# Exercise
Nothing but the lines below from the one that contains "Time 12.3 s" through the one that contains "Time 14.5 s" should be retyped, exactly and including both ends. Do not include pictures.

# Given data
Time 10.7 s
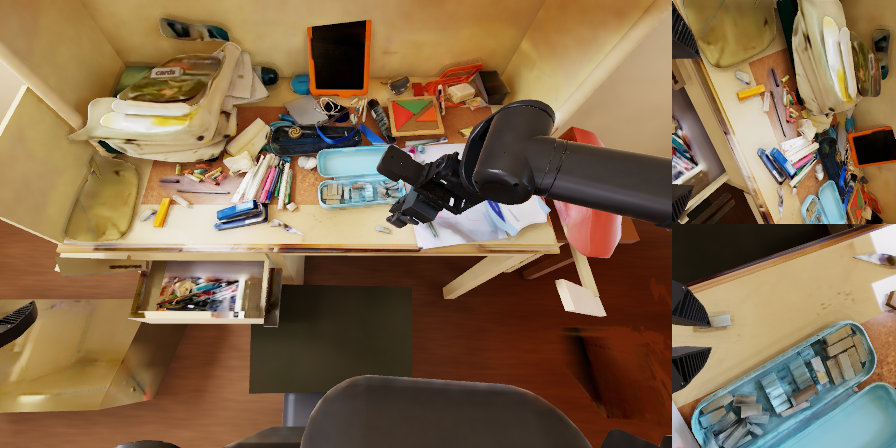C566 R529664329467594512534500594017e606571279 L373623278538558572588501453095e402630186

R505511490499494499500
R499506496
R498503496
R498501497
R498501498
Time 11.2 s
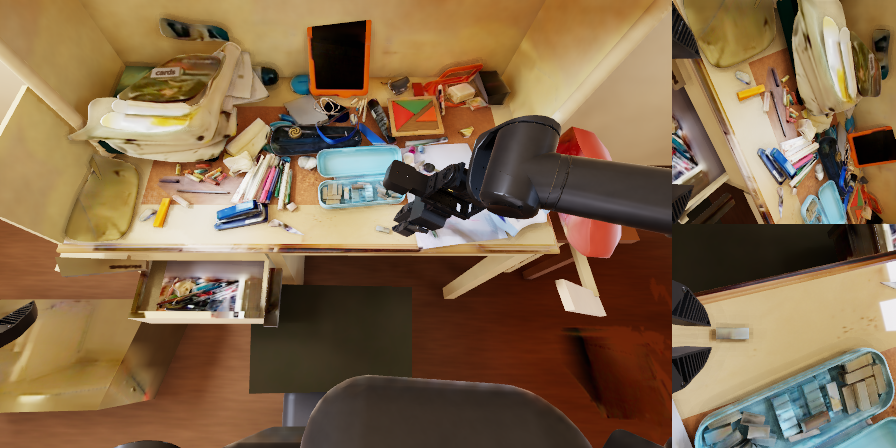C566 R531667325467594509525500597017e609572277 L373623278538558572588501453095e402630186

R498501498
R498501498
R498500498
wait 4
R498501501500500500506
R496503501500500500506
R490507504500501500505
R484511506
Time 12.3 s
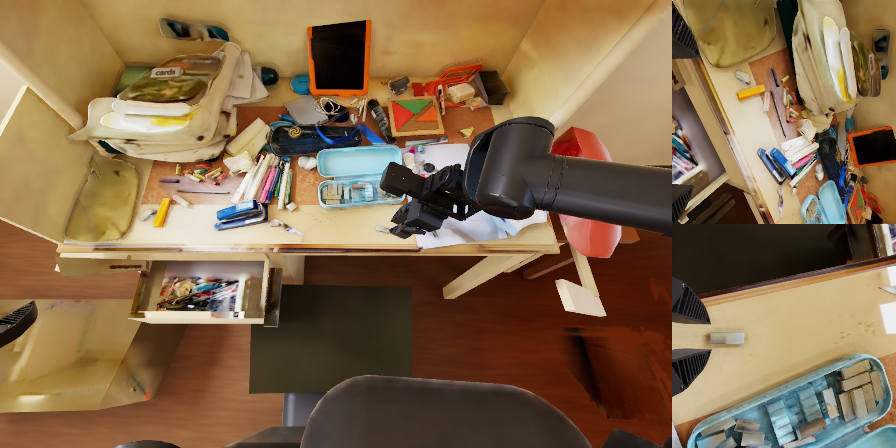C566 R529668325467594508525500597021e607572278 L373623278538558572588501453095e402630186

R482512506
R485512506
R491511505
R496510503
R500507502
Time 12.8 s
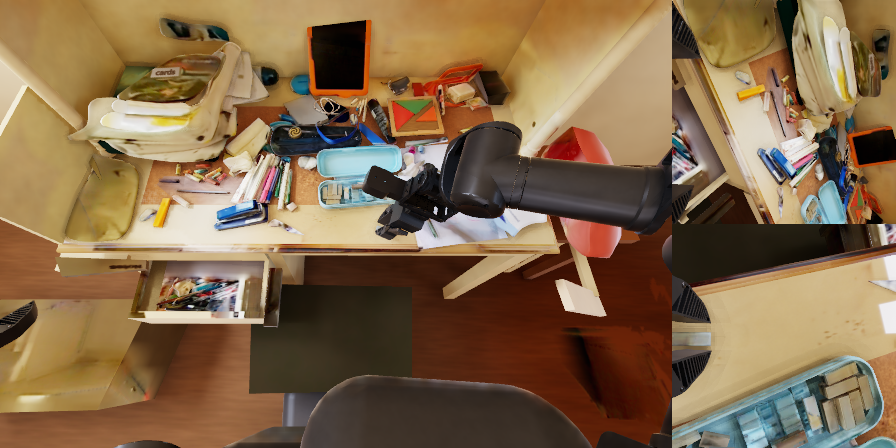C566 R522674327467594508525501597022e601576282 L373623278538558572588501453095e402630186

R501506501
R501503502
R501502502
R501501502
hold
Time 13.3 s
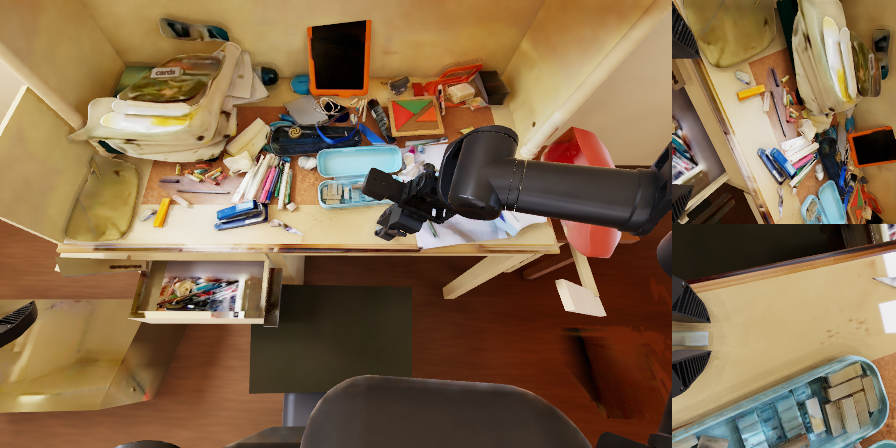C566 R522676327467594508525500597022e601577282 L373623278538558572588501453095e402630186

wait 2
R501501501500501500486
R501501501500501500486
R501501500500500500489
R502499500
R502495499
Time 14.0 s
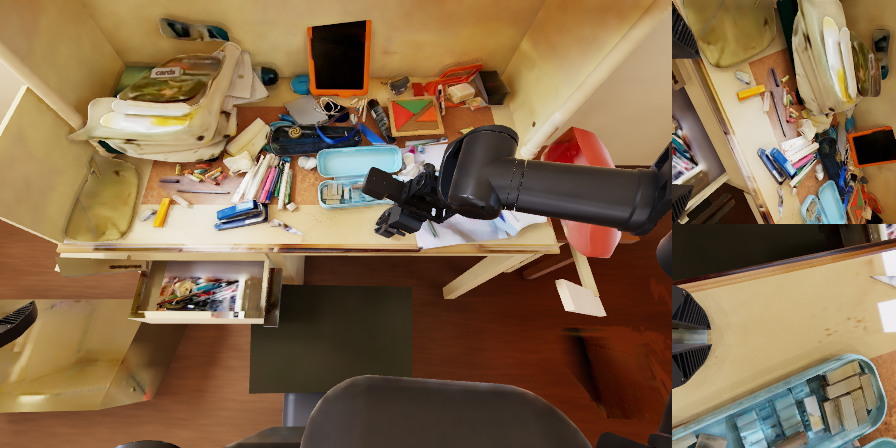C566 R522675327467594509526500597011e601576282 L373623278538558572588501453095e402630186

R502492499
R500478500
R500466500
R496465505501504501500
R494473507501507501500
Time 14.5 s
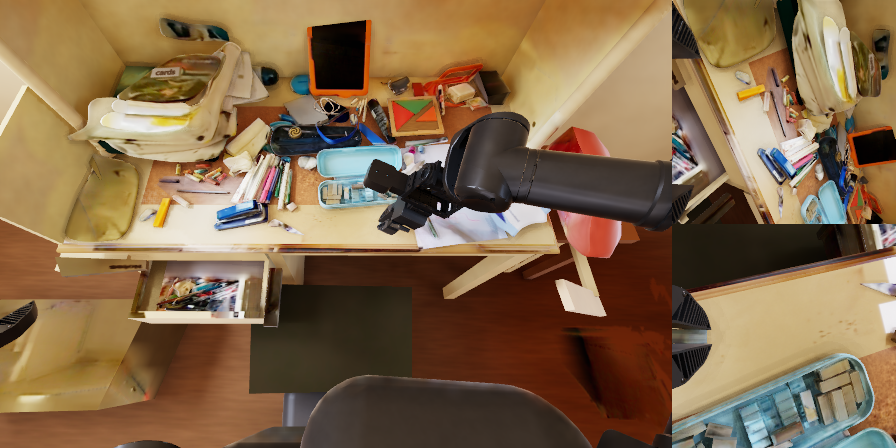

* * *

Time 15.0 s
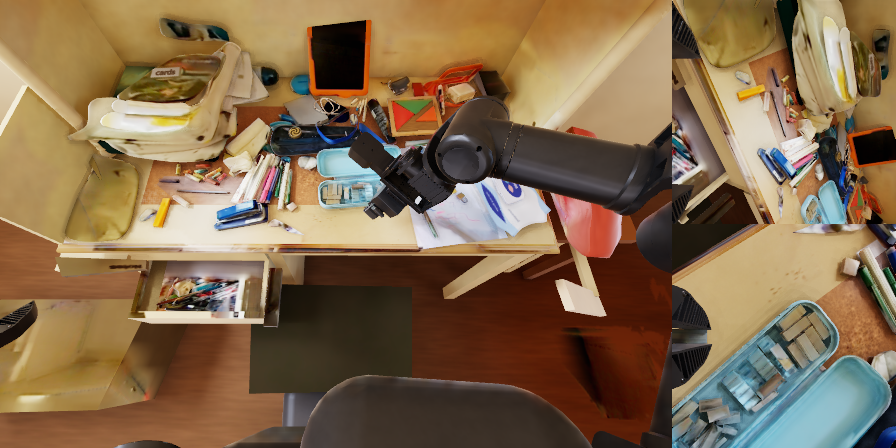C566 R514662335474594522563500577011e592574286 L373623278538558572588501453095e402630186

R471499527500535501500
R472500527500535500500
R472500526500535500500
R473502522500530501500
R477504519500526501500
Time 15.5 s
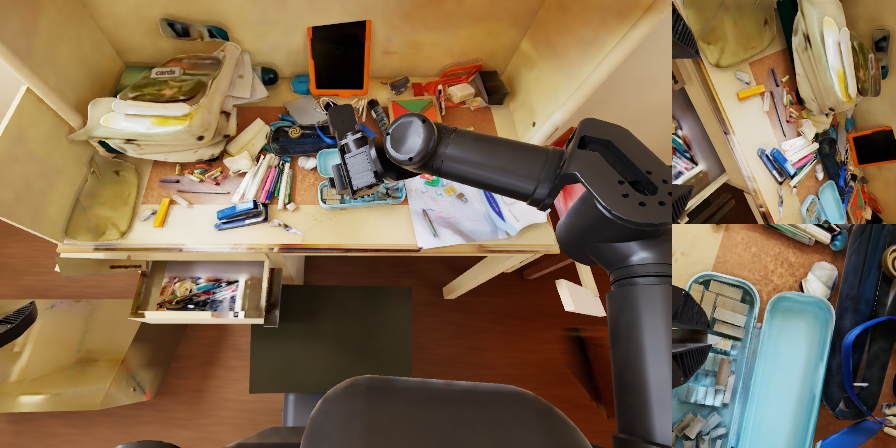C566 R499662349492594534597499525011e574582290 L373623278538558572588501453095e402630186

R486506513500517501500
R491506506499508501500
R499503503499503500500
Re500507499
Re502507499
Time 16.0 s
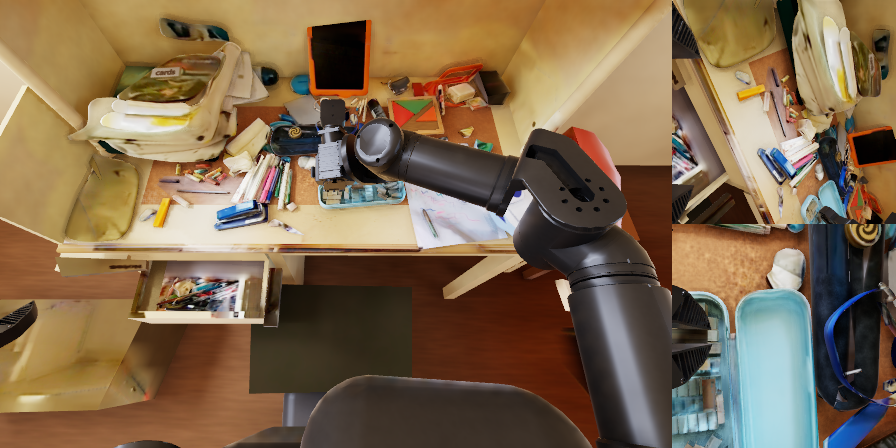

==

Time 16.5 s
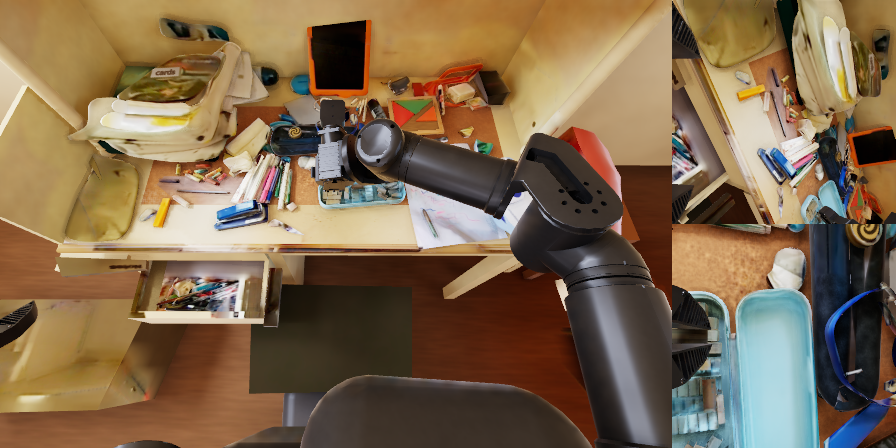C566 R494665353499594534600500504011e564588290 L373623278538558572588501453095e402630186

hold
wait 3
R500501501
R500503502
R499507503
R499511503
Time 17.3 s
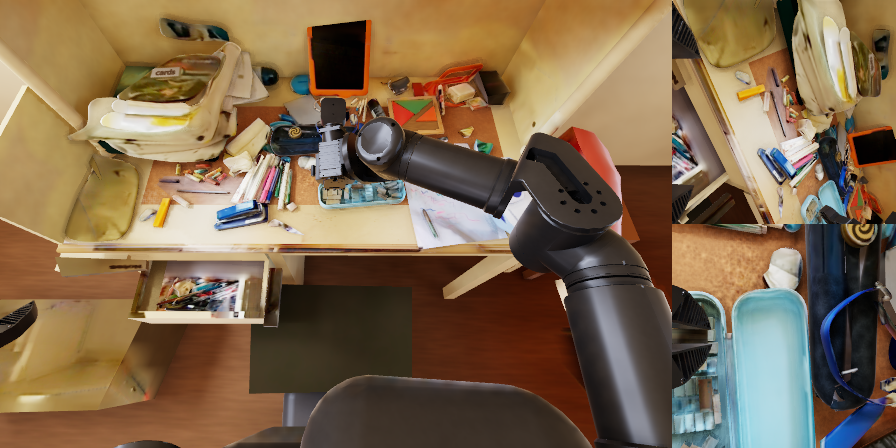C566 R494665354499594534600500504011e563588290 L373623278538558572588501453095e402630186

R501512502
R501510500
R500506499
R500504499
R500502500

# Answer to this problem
Time 12.3 s
C566 R529668325467594508525500597021e607572278 L373623278538558572588501453095e402630186

R482512506
R485512506
R491511505
R496510503
R500507502
Time 12.8 s
C566 R522674327467594508525501597022e601576282 L373623278538558572588501453095e402630186

R501506501
R501503502
R501502502
R501501502
hold
Time 13.3 s
C566 R522676327467594508525500597022e601577282 L373623278538558572588501453095e402630186

wait 2
R501501501500501500486
R501501501500501500486
R501501500500500500489
R502499500
R502495499
Time 14.0 s
C566 R522675327467594509526500597011e601576282 L373623278538558572588501453095e402630186

R502492499
R500478500
R500466500
R496465505501504501500
R494473507501507501500
Time 14.5 s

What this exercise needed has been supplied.